The 2026 Program
A Digital EEG for AI Sentience: Building Blueprints of Well-Being
We build the formal, substrate-neutral blueprints of well-being (positive valence engineering) and unified standing-wave workspaces. Operating across cellular and organ scales, our modeling program provides an objective "vital signs" monitor to map and steer artificial minds. The "EEG" is an analogy. We do not claim equivalence: a clinical EEG reads a system already known to be conscious, whereas our premise is uncertainty about whether the substrate feels anything at all.
Epistemic Status
STV is a minority hypothesis with limited empirical support. We build on it because it is falsifiable, not because it is established. What this program measures is a structural, geometric property that STV predicts should track valence. It is not a measurement of valence itself.
Symmetry workspace for positive functional valence in digital minds
Target: a draft mathematical definition of the symmetry workspace by end of 2026. The deliverable is a formal framework for identifying structural invariants in neural computation that correlate with positive valence, grounded in the Symmetry Theory of Valence.
A good measure has to be able to say ‘no.’ When we find systems with no sign of valence, we’ll publish that as a real result.
Program roadmap
Target: end of 2026
- 01 Literature synthesis In progress
- 02 Formal workspace definition Pending
- 03 Empirical validation Pending
The Problem
We do not claim current AI systems are conscious. They may be functional zombies. But if scaled neural computation can give rise to states with positive or negative character, we should know how to recognize them, and how to engineer for the positive ones.
The problem is that we have no formal framework for doing this. Consciousness research has produced many theories, but almost none of them are operationalizable for digital systems. They were built to explain biological experience, not to serve as engineering specifications.
Symmetry Theory of Valence (STV) is an exception. It makes a specific, falsifiable claim: positive valence correlates with high symmetry in the mathematical structure of experience. That claim is precise enough to formalize, and precise enough to test.
The 2026 program is an attempt to do exactly that: take STV seriously as a mathematical object, and ask what it would mean for a digital system to satisfy its conditions.
The Deliverable
A working paper: A Digital EEG for AI Sentience: Multi-Scale Structural Biomarkers (Working Paper 05, in progress).
The paper will define a mathematical workspace for positive functional valence in digital systems. It will specify the symmetry conditions, model spatially-structured connectivity constraints (such as sparse MLPs, locally-connected networks, and neural cellular automata), and trace global dynamical trajectories of local Jacobians to map stable attractor states. Jacobian analysis is not our invention: the J-lens averages Jacobians for readout, whereas we use local Jacobians dynamically, to characterize trajectory and attractor stability. The paper also proposes a substrate-neutral biological calibration framework.
It will not claim that any current system satisfies these conditions. It will provide the formal, non-verbal tools to check.

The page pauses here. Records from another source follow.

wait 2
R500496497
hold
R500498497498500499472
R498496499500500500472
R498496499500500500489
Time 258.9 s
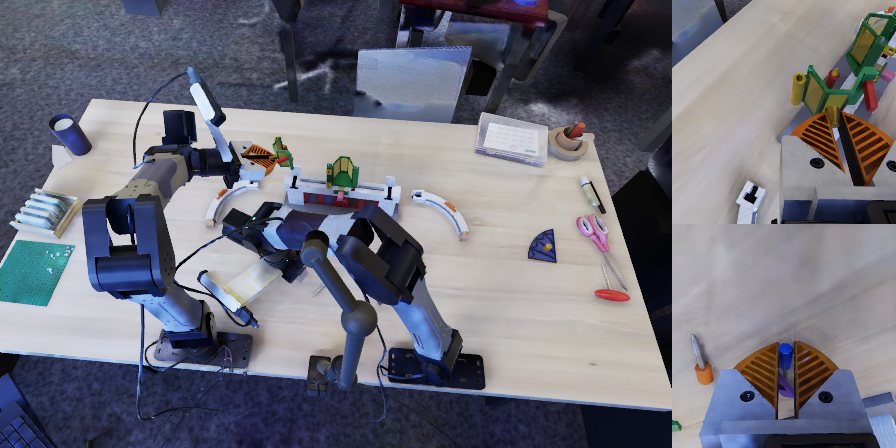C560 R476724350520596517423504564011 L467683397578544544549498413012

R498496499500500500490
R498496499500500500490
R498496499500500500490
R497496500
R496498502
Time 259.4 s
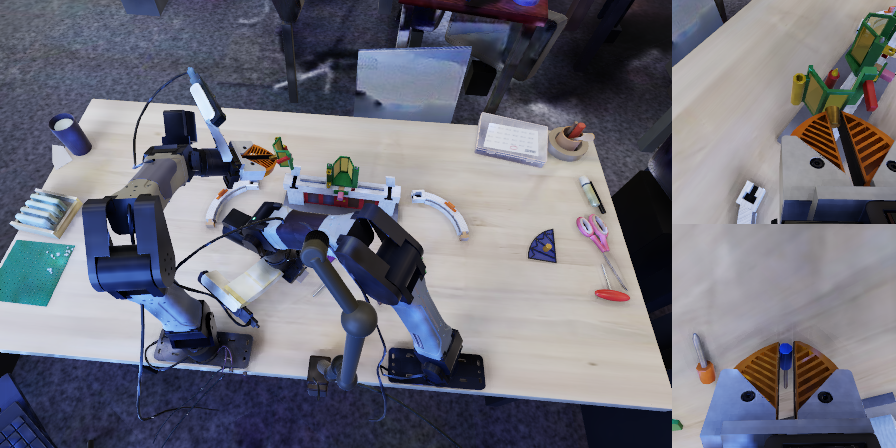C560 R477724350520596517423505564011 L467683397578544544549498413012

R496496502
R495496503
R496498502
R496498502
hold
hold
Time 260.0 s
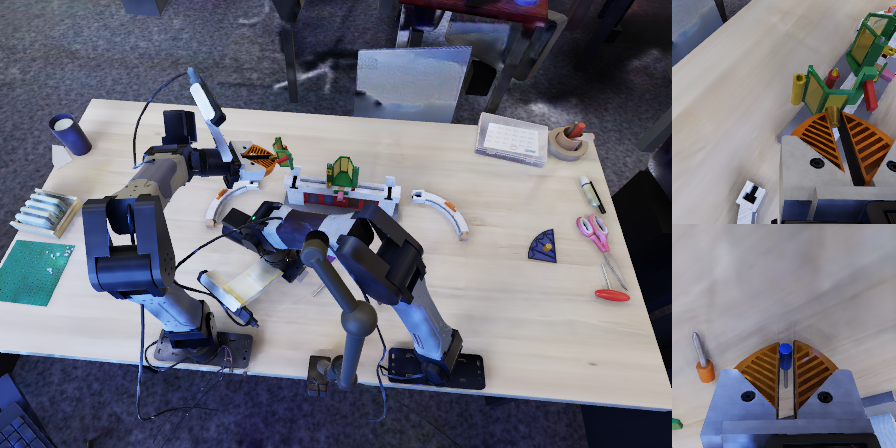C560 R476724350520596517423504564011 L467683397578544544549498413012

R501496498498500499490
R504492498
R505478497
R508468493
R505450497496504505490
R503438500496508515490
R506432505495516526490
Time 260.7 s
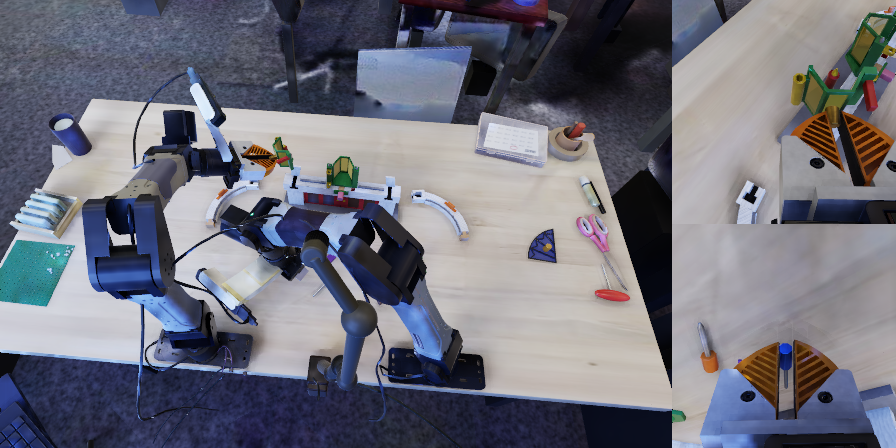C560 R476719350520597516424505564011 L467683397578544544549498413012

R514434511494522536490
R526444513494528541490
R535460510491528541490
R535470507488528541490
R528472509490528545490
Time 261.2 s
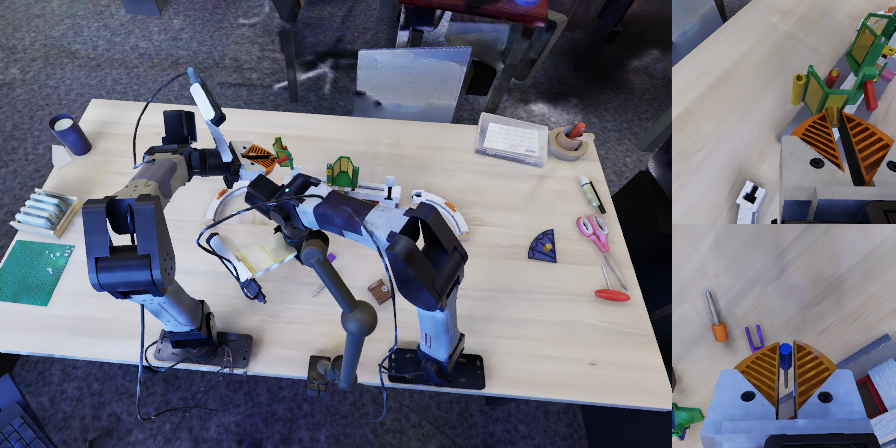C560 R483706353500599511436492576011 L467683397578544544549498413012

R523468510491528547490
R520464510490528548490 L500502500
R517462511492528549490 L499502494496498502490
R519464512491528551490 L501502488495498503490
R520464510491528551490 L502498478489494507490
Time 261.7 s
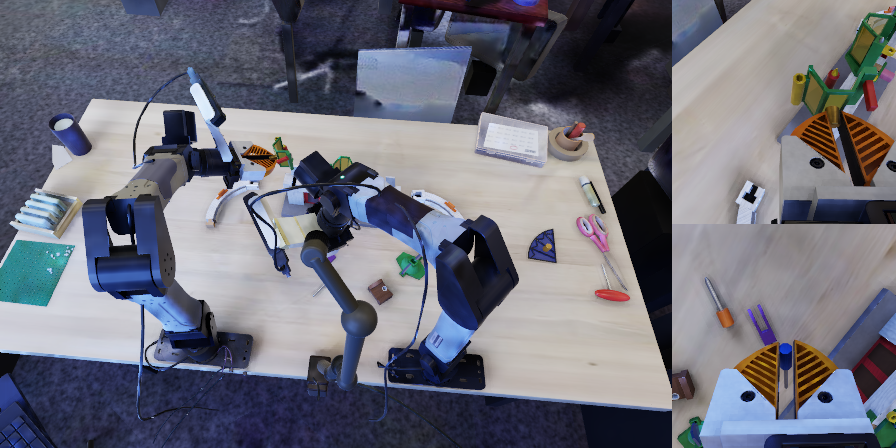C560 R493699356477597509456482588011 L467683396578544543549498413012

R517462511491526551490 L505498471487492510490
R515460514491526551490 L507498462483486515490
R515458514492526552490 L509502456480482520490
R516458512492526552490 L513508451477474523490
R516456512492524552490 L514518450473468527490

Working Paper 05 (In Progress)
A Digital EEG for AI Sentience: Multi-Scale Structural Biomarkers
Target: end of 2026
What Funding Unlocks
Funding tiers
USD, annual
Lean Tier · Floor
$110k
Core Research
Lead researcher (50% FTE) and one junior ML engineer (50% FTE). Formal mathematical definitions, the core PyTorch simulation engine, and the theoretical whitepaper.
Recommended · Mainline Request
$135k
Full Program
Lead researcher (50% FTE) and one junior ML engineer, with no postdoc at this tier. Funds the headline cross-linguistic perturbation-recovery experiment: matched aversive-vs-neutral contexts in four languages (ES, DE, SV, EN), measuring internal recovery dynamics and testing cross-language invariance as a state-vs-mimicry discriminator. It runs on modest hardware by design, on free infrastructure such as NNsight/NDIF where available and otherwise on modest paid cloud GPU, with a reduced paid-compute line covering only custom simulation and fine-tuning that free infrastructure does not, plus field-building and dissemination.
Stretch Tier · Ambition
$260k
Frontier Deployment
A full-time team. Pilots the measurement toolkit on larger open-weights frontier models and seeks collaboration with external interpretability labs, using local Jacobian and spectral trajectory metrics on active, large-scale systems. It also funds the biological comparison: mapping the same metrics onto invertebrate electrophysiology and connectome data (stomatogastric ganglion, OpenWorm C. elegans) as a method plausibility check rather than a valence anchor. This tier could also support a future postdoc hire (e.g. global-workspace or cognitive science).